Under the terms of the agreement, which runs until the end of 2024, Merck will conduct clinical development on the copy of Enbrel (etanercept) and be responsible for manufacturing of the biosimilar, called HD203. Upon marketing approval, Merck will sell HD203 globally, except in Korea and Turkey where Hanwha has retained marketing rights.
In return, Hanwha will bank an upfront fee and will be eligible for additional payments associated with technology transfer and regulatory progress, plus tiered royalties.

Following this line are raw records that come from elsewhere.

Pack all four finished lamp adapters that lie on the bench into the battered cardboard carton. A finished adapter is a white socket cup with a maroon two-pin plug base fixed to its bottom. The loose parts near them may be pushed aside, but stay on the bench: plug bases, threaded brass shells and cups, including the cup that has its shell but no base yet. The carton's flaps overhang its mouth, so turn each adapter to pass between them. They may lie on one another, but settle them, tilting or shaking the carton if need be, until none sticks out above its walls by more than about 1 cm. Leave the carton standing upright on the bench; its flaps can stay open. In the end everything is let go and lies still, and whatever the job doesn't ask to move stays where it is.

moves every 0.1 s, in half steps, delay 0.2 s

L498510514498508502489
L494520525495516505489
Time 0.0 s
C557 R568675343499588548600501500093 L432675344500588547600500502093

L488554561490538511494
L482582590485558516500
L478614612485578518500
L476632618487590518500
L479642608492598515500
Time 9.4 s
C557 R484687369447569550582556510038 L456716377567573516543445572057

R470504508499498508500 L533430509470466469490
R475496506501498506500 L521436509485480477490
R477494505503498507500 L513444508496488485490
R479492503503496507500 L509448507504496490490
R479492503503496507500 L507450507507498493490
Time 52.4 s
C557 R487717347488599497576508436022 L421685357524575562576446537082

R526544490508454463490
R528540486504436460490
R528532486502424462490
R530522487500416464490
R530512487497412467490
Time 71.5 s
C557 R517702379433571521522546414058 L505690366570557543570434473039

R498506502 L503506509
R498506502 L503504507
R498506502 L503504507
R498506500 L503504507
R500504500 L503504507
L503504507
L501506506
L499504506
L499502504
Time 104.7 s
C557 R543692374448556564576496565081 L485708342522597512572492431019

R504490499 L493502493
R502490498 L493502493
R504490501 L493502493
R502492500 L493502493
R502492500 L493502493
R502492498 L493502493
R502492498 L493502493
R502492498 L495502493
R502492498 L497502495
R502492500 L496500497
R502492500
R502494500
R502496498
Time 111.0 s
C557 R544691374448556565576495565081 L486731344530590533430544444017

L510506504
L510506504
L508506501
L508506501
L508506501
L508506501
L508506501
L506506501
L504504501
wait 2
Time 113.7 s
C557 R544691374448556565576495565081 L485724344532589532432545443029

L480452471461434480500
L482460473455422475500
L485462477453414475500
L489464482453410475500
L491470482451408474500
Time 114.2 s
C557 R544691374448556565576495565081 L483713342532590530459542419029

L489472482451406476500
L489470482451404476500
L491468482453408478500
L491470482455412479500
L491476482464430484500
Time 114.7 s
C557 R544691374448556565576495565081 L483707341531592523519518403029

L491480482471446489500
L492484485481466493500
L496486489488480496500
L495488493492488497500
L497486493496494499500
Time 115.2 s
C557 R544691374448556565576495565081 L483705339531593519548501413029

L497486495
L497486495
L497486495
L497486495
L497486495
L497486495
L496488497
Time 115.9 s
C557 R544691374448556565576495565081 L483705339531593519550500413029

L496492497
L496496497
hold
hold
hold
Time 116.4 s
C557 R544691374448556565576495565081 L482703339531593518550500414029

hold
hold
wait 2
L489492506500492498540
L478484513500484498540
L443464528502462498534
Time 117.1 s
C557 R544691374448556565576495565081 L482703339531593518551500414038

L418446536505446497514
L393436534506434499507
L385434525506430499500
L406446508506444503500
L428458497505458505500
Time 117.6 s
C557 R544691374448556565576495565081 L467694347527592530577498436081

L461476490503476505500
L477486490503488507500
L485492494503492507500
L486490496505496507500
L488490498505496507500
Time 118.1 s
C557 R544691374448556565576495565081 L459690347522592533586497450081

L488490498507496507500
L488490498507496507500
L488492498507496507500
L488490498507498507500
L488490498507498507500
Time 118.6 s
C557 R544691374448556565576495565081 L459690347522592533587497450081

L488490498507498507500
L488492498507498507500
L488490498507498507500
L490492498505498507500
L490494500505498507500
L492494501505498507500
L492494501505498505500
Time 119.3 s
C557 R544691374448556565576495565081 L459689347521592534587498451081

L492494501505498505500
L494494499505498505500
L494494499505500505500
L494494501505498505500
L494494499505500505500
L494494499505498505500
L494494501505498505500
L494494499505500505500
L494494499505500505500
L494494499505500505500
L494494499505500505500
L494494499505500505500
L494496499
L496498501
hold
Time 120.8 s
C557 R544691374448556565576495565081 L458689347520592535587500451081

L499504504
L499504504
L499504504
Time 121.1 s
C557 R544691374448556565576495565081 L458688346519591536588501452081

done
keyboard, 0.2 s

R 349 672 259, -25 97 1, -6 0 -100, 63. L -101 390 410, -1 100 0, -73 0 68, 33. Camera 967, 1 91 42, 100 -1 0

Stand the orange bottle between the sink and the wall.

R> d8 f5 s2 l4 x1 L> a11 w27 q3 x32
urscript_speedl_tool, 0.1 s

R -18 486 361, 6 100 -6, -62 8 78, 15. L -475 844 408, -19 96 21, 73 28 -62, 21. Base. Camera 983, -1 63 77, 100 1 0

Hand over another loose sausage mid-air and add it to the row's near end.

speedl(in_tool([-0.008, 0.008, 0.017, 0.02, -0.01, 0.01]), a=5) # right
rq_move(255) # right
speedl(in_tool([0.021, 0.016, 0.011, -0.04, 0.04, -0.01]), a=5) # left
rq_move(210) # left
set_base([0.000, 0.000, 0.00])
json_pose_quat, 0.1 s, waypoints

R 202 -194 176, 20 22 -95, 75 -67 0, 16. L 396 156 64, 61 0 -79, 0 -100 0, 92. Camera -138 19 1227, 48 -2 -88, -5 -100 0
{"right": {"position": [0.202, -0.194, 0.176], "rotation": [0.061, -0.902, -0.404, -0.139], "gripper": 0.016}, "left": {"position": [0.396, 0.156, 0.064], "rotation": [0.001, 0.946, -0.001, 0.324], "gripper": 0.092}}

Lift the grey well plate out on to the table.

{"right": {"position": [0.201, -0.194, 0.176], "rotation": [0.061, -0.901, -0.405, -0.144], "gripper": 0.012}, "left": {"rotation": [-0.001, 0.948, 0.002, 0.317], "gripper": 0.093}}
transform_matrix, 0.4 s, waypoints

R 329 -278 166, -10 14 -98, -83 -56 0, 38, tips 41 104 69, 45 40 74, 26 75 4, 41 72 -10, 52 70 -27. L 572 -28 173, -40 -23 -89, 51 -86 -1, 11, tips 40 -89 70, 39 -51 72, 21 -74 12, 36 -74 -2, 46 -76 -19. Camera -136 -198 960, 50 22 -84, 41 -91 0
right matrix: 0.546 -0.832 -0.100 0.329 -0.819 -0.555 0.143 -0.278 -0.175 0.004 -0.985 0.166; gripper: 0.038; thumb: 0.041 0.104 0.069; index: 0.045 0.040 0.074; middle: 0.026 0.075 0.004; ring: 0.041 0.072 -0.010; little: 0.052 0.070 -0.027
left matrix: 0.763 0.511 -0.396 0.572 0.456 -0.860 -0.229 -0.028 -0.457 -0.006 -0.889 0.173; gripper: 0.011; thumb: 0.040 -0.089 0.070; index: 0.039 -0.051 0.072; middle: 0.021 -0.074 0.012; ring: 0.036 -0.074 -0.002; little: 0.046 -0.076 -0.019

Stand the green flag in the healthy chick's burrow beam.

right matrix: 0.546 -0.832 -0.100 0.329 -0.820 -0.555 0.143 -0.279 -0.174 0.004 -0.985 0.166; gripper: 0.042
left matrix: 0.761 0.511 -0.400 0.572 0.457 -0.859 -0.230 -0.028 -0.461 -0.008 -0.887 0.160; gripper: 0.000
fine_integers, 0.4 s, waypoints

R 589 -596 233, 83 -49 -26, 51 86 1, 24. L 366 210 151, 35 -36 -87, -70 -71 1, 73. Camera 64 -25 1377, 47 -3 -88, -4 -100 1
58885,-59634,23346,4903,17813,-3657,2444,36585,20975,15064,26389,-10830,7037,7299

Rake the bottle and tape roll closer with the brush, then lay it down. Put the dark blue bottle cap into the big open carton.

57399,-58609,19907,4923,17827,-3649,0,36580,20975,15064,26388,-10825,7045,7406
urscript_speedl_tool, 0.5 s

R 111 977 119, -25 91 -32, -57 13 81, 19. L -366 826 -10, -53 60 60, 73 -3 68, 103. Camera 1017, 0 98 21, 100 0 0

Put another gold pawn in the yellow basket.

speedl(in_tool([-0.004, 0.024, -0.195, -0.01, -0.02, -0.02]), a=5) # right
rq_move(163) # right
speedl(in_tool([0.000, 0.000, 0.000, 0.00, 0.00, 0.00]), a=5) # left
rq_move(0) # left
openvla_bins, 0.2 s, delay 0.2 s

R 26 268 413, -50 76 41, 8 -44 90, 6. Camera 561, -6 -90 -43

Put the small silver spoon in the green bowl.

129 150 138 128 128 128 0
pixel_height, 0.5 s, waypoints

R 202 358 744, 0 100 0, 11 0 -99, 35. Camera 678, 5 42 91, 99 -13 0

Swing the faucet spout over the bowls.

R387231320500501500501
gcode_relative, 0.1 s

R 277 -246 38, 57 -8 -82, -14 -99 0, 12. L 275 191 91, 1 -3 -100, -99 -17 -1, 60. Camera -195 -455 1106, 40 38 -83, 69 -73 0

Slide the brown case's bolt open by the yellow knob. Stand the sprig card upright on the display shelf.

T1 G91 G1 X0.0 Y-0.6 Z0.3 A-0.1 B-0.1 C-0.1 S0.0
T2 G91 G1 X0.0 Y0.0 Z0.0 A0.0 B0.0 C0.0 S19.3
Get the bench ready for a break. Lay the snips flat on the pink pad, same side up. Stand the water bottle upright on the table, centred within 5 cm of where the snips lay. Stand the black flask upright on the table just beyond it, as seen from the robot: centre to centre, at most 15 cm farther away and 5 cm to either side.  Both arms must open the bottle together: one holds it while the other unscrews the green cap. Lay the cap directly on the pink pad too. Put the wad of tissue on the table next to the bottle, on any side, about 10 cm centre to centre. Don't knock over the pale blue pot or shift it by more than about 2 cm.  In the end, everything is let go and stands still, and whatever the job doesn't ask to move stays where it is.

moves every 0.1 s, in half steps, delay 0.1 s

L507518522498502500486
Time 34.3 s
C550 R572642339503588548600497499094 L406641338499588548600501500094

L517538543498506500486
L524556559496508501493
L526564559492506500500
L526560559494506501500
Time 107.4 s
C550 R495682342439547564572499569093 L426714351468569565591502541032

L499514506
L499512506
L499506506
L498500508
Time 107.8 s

Specific financial terms of the agreement have not been disclosed, although the Wall Street Journal claims the pact is worth around $720 million.
HD203 is currently in a Phase III study in Korea to evaluate its equivalence to Enbrel in combination with methotrexate in patients with RA. Clinical trials have yet to be initiated in the USA, the firms stated.
Noting that Hanwha “has established outstanding biopharmaceutical development capabilities”, Michael Kamarck, president of Merck BioVentures, said Enbrel is “widely considered to be one of the most important biosimilar molecules”. He added that “this candidate represents a valuable addition to our broad biosimilars portfolio”.
Enbrel is a big earner. For the first quarter, Amgen reported $875 million in North American sales of the drug, up 9%, while Pfizer posted an 8% increase in turnover (outside North America) to $870 million. Enbrel goes off-patent in the USA in October next year but will not face competition for some time as there is still no system in place across the pond to approve biosimilars.